Я сделал первый снимок — топкая канава на обочине шоссе близ Пикаюна, штат Миссисипи, под переменчивым небом. Я изменил чему-то в себе, некой клятве, выбитой в камне. А может, она была выбита в глине, эта клятва. Воистину, ничему нельзя верить, а жаль. На сердце было легко.
ЧАСТЬ ТРЕТЬЯ
Тристан пришел вовремя. Он назначил мне встречу в баре. Все было типично для Трибеки, квартала манекенщиц и непуганых артистов, — сплин с лэйблом Версаче. Выглядел парень хорошо. Кажется, набрал несколько килограммов. После приветственного объятия — оно вышло сейсмическим — Тристан сел и заказал «Перье», от чего я чуть не свалился с табурета. Он кивнул и улыбнулся, глядя на мое ошеломленное лицо.

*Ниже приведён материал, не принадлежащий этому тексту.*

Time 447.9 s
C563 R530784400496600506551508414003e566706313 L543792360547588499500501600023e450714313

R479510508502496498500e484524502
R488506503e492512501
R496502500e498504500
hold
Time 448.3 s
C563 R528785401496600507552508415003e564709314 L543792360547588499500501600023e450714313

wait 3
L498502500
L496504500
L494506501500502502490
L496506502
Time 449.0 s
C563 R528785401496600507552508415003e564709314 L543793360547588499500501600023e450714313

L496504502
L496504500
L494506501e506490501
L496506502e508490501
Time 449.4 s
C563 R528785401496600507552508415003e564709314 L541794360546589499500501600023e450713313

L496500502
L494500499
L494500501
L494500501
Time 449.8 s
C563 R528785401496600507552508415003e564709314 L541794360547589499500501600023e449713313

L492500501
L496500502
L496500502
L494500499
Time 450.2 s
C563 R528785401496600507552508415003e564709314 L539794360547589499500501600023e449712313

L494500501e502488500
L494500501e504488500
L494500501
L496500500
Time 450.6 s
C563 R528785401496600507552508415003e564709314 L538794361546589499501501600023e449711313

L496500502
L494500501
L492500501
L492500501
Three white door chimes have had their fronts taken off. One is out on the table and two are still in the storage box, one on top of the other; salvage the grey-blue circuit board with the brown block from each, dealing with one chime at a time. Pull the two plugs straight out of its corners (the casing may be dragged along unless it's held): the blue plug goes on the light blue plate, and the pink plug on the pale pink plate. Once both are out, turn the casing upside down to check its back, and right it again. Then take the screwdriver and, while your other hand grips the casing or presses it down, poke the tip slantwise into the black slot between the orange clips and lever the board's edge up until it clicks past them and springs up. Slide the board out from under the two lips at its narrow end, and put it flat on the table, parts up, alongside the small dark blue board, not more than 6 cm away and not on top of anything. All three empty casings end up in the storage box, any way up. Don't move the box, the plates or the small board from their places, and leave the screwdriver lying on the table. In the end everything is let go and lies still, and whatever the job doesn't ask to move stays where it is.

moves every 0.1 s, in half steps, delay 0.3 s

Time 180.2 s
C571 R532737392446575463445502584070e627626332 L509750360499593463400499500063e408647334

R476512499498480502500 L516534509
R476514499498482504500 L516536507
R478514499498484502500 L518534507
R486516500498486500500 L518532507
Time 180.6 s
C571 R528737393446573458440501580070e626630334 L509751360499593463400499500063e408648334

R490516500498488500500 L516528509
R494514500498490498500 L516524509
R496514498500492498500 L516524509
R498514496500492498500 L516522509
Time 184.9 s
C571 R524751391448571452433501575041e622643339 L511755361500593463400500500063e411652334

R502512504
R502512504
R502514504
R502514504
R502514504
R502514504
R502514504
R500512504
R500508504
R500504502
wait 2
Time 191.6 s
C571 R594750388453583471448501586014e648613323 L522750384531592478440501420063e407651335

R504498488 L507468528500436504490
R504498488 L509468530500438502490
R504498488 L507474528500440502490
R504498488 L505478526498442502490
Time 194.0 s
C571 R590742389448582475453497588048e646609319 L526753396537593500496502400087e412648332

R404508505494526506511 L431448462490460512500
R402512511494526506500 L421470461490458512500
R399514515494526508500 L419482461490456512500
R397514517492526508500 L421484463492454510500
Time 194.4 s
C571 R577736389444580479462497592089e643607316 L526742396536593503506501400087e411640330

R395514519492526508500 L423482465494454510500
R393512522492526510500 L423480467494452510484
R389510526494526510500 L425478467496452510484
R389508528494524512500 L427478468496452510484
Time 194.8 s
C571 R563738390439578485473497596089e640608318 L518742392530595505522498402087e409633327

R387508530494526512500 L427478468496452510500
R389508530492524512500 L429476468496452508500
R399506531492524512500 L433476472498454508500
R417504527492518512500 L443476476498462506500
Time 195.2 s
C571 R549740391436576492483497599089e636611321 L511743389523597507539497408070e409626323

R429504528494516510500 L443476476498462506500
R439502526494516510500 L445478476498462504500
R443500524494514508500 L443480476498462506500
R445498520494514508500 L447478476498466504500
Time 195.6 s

— Да, ладно, ладно… Валяй, отсмейся раз и навсегда, чтобы больше к этому не возвращаться. Но, к твоему сведению, пить я не бросил. Скажем так, я больше не накачиваюсь систематически.
— Прекрасная мысль, — только и сказал я.
Умный же был у меня вид с двойным виски в середине дня!
— И это все? — изумился Тристан. — Ты не скажешь, что это просто фантастика, что давно пора, что Луиза держит меня в ежовых рукавицах… или еще что-нибудь? Всего-навсего «прекрасная мысль»?
— Ну… могу напрячься, если хочешь. Но ты же всегда терпеть не мог, когда тебе высказывали порицание, я думал, что и похвалы тебе вряд ли будут приятны…
— A-а… вот спасибо-то! Может, втолкуешь это моей матушке? А то она так радуется, что с души воротит.
— Это без меня, старина.
— Гм… И потом, я ведь условно осужден, помнишь, за тот случай в баре. Так что стараюсь не подставляться… ну, ты понимаешь.
— Как же тебя пустили в Штаты, если ты условно осужден?
— А я никого не спрашивал.
Я подозвал официантку и попросил стакан воды. Джоэль Стейн за последние две недели несколько раз затаскивал меня сюда, и теперь все широко, даже слишком, улыбались мне, все время — это доставало. Я был, в их представлении, кем-то,в самом широком смысле, кем именно — не имело значения. Мне хотелось заорать им, что моя грязная футболка не от Версаче, что она куплена у Гринберга в Валь-д’Ор, но какой смысл, мнение уже сложилось. «You had it made…»— сказала мне Мэй, и вот, черт возьми, опять на те же грабли.